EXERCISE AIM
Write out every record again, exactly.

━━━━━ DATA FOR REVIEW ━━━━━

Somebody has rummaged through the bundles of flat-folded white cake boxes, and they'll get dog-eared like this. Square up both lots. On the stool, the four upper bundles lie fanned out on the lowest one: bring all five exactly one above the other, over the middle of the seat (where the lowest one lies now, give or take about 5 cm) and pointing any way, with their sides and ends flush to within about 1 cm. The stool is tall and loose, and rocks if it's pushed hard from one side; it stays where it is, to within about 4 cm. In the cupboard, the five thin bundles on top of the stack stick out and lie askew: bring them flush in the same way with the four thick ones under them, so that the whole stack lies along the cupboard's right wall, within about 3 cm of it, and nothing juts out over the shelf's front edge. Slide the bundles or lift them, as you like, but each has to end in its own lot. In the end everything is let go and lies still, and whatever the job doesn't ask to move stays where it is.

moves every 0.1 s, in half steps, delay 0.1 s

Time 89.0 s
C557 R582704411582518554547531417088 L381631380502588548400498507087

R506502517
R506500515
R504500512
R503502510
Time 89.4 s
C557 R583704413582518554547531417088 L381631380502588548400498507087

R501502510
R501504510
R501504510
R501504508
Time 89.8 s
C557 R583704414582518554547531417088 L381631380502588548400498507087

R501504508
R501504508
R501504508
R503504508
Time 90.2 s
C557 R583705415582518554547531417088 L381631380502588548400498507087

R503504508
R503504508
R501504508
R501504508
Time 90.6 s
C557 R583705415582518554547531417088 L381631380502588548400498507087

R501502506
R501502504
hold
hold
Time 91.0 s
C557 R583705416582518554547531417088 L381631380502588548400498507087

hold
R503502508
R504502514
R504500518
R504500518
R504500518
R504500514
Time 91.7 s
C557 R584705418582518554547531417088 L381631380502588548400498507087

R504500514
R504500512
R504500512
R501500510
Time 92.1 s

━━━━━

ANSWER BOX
Somebody has rummaged through the bundles of flat-folded white cake boxes, and they'll get dog-eared like this. Square up both lots. On the stool, the four upper bundles lie fanned out on the lowest one: bring all five exactly one above the other, over the middle of the seat (where the lowest one lies now, give or take about 5 cm) and pointing any way, with their sides and ends flush to within about 1 cm. The stool is tall and loose, and rocks if it's pushed hard from one side; it stays where it is, to within about 4 cm. In the cupboard, the five thin bundles on top of the stack stick out and lie askew: bring them flush in the same way with the four thick ones under them, so that the whole stack lies along the cupboard's right wall, within about 3 cm of it, and nothing juts out over the shelf's front edge. Slide the bundles or lift them, as you like, but each has to end in its own lot. In the end everything is let go and lies still, and whatever the job doesn't ask to move stays where it is.

moves every 0.1 s, in half steps, delay 0.1 s

Time 89.0 s
C557 R582704411582518554547531417088 L381631380502588548400498507087

R506502517
R506500515
R504500512
R503502510
Time 89.4 s
C557 R583704413582518554547531417088 L381631380502588548400498507087

R501502510
R501504510
R501504510
R501504508
Time 89.8 s
C557 R583704414582518554547531417088 L381631380502588548400498507087

R501504508
R501504508
R501504508
R503504508
Time 90.2 s
C557 R583705415582518554547531417088 L381631380502588548400498507087

R503504508
R503504508
R501504508
R501504508
Time 90.6 s
C557 R583705415582518554547531417088 L381631380502588548400498507087

R501502506
R501502504
hold
hold
Time 91.0 s
C557 R583705416582518554547531417088 L381631380502588548400498507087

hold
R503502508
R504502514
R504500518
R504500518
R504500518
R504500514
Time 91.7 s
C557 R584705418582518554547531417088 L381631380502588548400498507087

R504500514
R504500512
R504500512
R501500510
Time 92.1 s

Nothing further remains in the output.